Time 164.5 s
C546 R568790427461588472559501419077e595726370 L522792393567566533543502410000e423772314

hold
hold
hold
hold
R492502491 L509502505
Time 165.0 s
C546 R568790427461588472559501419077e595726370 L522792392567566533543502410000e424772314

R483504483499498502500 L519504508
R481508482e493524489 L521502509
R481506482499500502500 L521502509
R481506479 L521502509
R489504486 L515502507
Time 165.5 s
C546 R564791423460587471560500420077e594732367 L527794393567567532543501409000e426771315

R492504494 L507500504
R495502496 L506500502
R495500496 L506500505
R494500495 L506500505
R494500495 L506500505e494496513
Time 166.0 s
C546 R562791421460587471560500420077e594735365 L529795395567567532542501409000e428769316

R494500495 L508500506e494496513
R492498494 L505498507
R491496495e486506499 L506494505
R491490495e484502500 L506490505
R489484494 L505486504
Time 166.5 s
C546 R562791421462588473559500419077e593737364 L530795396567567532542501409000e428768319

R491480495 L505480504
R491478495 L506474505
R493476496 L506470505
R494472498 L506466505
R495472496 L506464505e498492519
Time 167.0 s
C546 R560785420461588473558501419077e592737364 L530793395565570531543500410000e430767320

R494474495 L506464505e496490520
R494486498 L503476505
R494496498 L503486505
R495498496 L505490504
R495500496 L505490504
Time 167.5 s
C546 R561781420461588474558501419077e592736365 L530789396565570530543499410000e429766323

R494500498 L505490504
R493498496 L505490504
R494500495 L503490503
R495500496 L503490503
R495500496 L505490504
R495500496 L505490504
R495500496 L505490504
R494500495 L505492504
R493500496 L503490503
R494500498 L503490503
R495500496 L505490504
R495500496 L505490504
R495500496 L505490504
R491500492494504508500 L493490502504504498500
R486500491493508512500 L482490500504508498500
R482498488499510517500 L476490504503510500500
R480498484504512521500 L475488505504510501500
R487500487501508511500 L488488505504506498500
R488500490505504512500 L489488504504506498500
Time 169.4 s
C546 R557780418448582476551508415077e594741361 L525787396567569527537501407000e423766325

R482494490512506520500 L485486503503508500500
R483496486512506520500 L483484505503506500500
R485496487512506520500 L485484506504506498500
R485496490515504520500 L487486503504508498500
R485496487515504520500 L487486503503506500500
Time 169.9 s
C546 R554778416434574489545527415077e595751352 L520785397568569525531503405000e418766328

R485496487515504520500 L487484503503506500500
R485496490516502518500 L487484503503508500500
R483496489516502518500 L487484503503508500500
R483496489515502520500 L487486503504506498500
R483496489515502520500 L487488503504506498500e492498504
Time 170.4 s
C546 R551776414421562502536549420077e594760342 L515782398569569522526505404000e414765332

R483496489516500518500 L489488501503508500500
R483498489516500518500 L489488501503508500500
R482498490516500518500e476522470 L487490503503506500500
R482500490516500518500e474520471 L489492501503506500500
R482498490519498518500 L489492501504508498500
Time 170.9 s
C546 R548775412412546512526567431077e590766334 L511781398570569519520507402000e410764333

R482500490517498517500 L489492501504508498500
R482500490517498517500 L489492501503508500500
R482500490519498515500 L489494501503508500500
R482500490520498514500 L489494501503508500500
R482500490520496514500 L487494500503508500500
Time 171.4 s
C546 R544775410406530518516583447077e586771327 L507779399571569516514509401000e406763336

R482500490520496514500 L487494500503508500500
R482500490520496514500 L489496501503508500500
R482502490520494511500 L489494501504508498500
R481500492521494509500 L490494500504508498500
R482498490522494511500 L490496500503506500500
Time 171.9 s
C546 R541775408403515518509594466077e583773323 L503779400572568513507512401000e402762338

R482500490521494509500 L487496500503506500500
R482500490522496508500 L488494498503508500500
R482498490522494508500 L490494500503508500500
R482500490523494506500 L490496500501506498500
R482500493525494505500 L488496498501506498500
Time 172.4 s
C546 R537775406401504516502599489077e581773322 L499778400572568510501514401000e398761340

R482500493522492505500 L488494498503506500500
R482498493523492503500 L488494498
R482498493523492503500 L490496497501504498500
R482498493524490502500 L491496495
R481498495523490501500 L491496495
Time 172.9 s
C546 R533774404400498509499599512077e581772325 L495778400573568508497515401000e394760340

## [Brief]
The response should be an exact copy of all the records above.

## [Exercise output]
Time 164.5 s
C546 R568790427461588472559501419077e595726370 L522792393567566533543502410000e423772314

hold
hold
hold
hold
R492502491 L509502505
Time 165.0 s
C546 R568790427461588472559501419077e595726370 L522792392567566533543502410000e424772314

R483504483499498502500 L519504508
R481508482e493524489 L521502509
R481506482499500502500 L521502509
R481506479 L521502509
R489504486 L515502507
Time 165.5 s
C546 R564791423460587471560500420077e594732367 L527794393567567532543501409000e426771315

R492504494 L507500504
R495502496 L506500502
R495500496 L506500505
R494500495 L506500505
R494500495 L506500505e494496513
Time 166.0 s
C546 R562791421460587471560500420077e594735365 L529795395567567532542501409000e428769316

R494500495 L508500506e494496513
R492498494 L505498507
R491496495e486506499 L506494505
R491490495e484502500 L506490505
R489484494 L505486504
Time 166.5 s
C546 R562791421462588473559500419077e593737364 L530795396567567532542501409000e428768319

R491480495 L505480504
R491478495 L506474505
R493476496 L506470505
R494472498 L506466505
R495472496 L506464505e498492519
Time 167.0 s
C546 R560785420461588473558501419077e592737364 L530793395565570531543500410000e430767320

R494474495 L506464505e496490520
R494486498 L503476505
R494496498 L503486505
R495498496 L505490504
R495500496 L505490504
Time 167.5 s
C546 R561781420461588474558501419077e592736365 L530789396565570530543499410000e429766323

R494500498 L505490504
R493498496 L505490504
R494500495 L503490503
R495500496 L503490503
R495500496 L505490504
R495500496 L505490504
R495500496 L505490504
R494500495 L505492504
R493500496 L503490503
R494500498 L503490503
R495500496 L505490504
R495500496 L505490504
R495500496 L505490504
R491500492494504508500 L493490502504504498500
R486500491493508512500 L482490500504508498500
R482498488499510517500 L476490504503510500500
R480498484504512521500 L475488505504510501500
R487500487501508511500 L488488505504506498500
R488500490505504512500 L489488504504506498500
Time 169.4 s
C546 R557780418448582476551508415077e594741361 L525787396567569527537501407000e423766325

R482494490512506520500 L485486503503508500500
R483496486512506520500 L483484505503506500500
R485496487512506520500 L485484506504506498500
R485496490515504520500 L487486503504508498500
R485496487515504520500 L487486503503506500500
Time 169.9 s
C546 R554778416434574489545527415077e595751352 L520785397568569525531503405000e418766328

R485496487515504520500 L487484503503506500500
R485496490516502518500 L487484503503508500500
R483496489516502518500 L487484503503508500500
R483496489515502520500 L487486503504506498500
R483496489515502520500 L487488503504506498500e492498504
Time 170.4 s
C546 R551776414421562502536549420077e594760342 L515782398569569522526505404000e414765332

R483496489516500518500 L489488501503508500500
R483498489516500518500 L489488501503508500500
R482498490516500518500e476522470 L487490503503506500500
R482500490516500518500e474520471 L489492501503506500500
R482498490519498518500 L489492501504508498500
Time 170.9 s
C546 R548775412412546512526567431077e590766334 L511781398570569519520507402000e410764333

R482500490517498517500 L489492501504508498500
R482500490517498517500 L489492501503508500500
R482500490519498515500 L489494501503508500500
R482500490520498514500 L489494501503508500500
R482500490520496514500 L487494500503508500500
Time 171.4 s
C546 R544775410406530518516583447077e586771327 L507779399571569516514509401000e406763336

R482500490520496514500 L487494500503508500500
R482500490520496514500 L489496501503508500500
R482502490520494511500 L489494501504508498500
R481500492521494509500 L490494500504508498500
R482498490522494511500 L490496500503506500500
Time 171.9 s
C546 R541775408403515518509594466077e583773323 L503779400572568513507512401000e402762338

R482500490521494509500 L487496500503506500500
R482500490522496508500 L488494498503508500500
R482498490522494508500 L490494500503508500500
R482500490523494506500 L490496500501506498500
R482500493525494505500 L488496498501506498500
Time 172.4 s
C546 R537775406401504516502599489077e581773322 L499778400572568510501514401000e398761340

R482500493522492505500 L488494498503506500500
R482498493523492503500 L488494498
R482498493523492503500 L490496497501504498500
R482498493524490502500 L491496495
R481498495523490501500 L491496495
Time 172.9 s
C546 R533774404400498509499599512077e581772325 L495778400573568508497515401000e394760340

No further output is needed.